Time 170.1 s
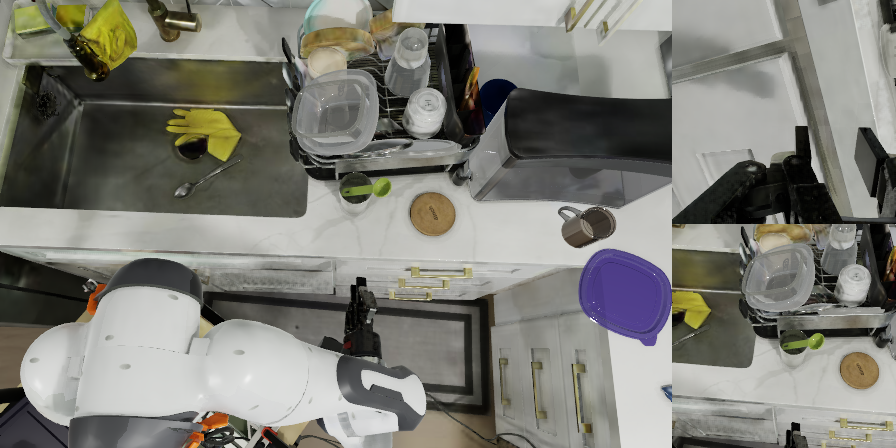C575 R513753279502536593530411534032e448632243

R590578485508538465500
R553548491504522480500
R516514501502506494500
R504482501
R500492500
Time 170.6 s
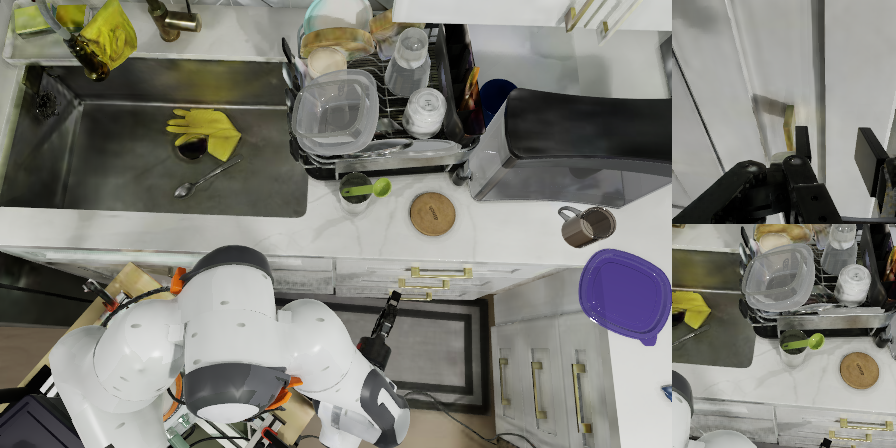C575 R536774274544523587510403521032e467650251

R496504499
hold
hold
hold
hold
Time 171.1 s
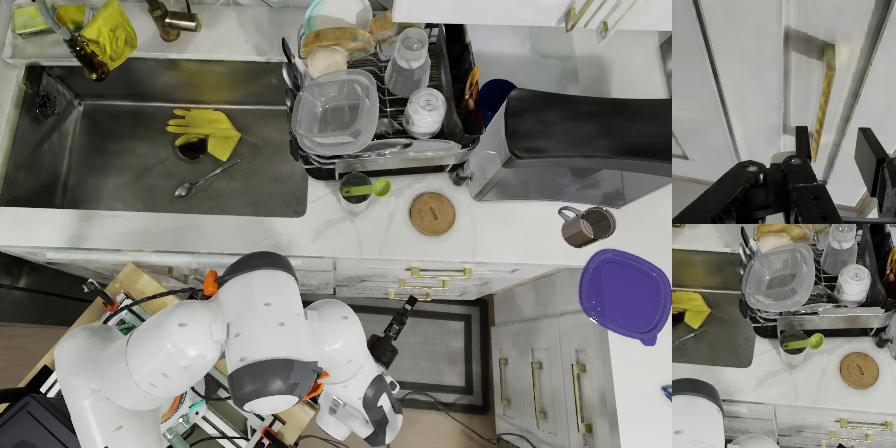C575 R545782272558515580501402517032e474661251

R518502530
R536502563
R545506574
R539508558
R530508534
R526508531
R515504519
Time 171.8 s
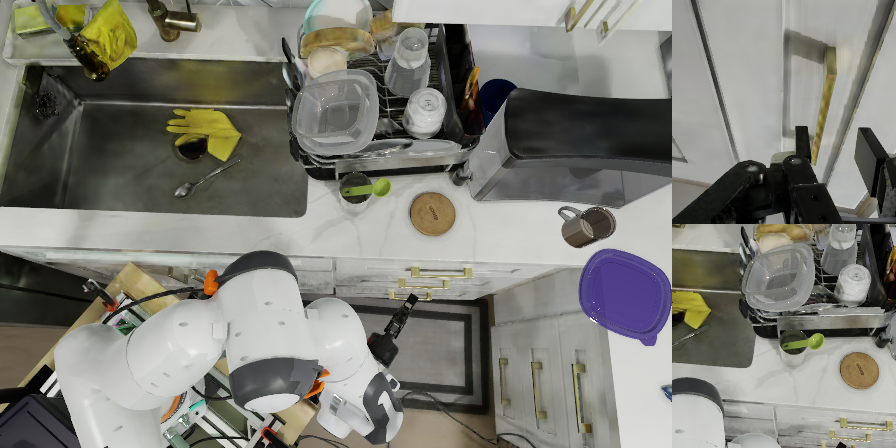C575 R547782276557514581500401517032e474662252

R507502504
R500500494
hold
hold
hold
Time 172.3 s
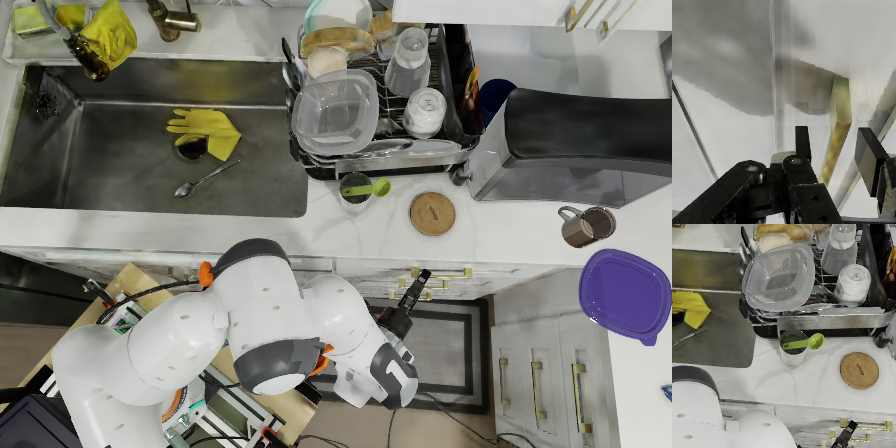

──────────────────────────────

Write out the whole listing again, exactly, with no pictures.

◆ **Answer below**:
Time 170.1 s
C575 R513753279502536593530411534032e448632243

R590578485508538465500
R553548491504522480500
R516514501502506494500
R504482501
R500492500
Time 170.6 s
C575 R536774274544523587510403521032e467650251

R496504499
hold
hold
hold
hold
Time 171.1 s
C575 R545782272558515580501402517032e474661251

R518502530
R536502563
R545506574
R539508558
R530508534
R526508531
R515504519
Time 171.8 s
C575 R547782276557514581500401517032e474662252

R507502504
R500500494
hold
hold
hold
Time 172.3 s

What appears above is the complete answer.